A Sustained Campaign
In the spring of 1787, the initial group of the Society for Effecting the Abolition of the Slave Trade convened. Over the subsequent years, they petitioned, orated, organized campaigns, and gathered evidence on the realities of the slave trade. “Their efforts,” Kara writes, “would lay a blueprint for the pursuit of social justice.” After years of struggles, the Act for the Abolition of the Slave Trade was finally passed in 1807.
An Enduring Impact
The debate over who or what should be credited for abolition is contentious.
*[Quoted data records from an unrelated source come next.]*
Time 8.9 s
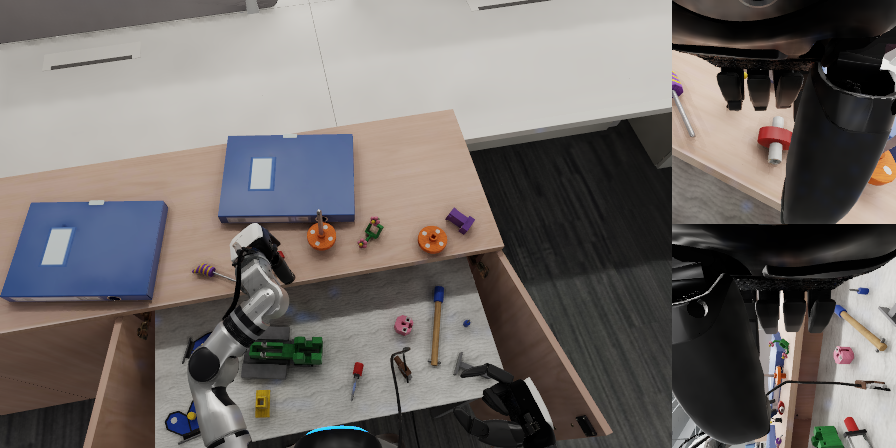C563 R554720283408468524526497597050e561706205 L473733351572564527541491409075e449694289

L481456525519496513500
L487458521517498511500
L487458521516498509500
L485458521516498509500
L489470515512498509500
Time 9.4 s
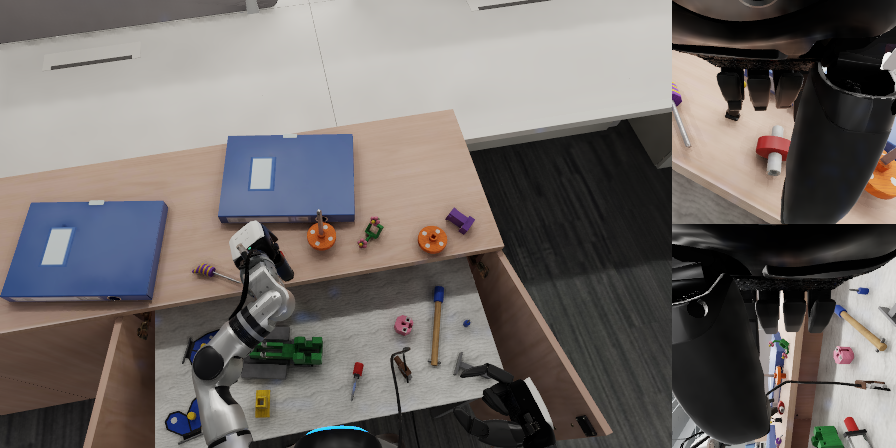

The Zorg's influence, however, is powerfully evident in J.M.W. Turner's famous painting, The Slave Ship, which was based on the events of 1781. While slavery has been widespread in human history, its abolition following a prolonged public movement was historic, serving as an testament to the power of persistent activism, the pen, and unwavering determination.
The Author's Approach
In contrast to his other work—such as the acclaimed Cobalt Red—Kara has had to address certain lacunae in the available documentation. Consequently, imaginative flourishes contrast with scrupulously factual accounts, giving the book a somewhat chimeric feel. A blend of narrative suspense and part serious nonfiction, The Zorg nevertheless succeeds in shedding light on one of history's darkest chapters, using powerful storytelling and documented fact to assemble a portrait that stays with the reader well after the final page.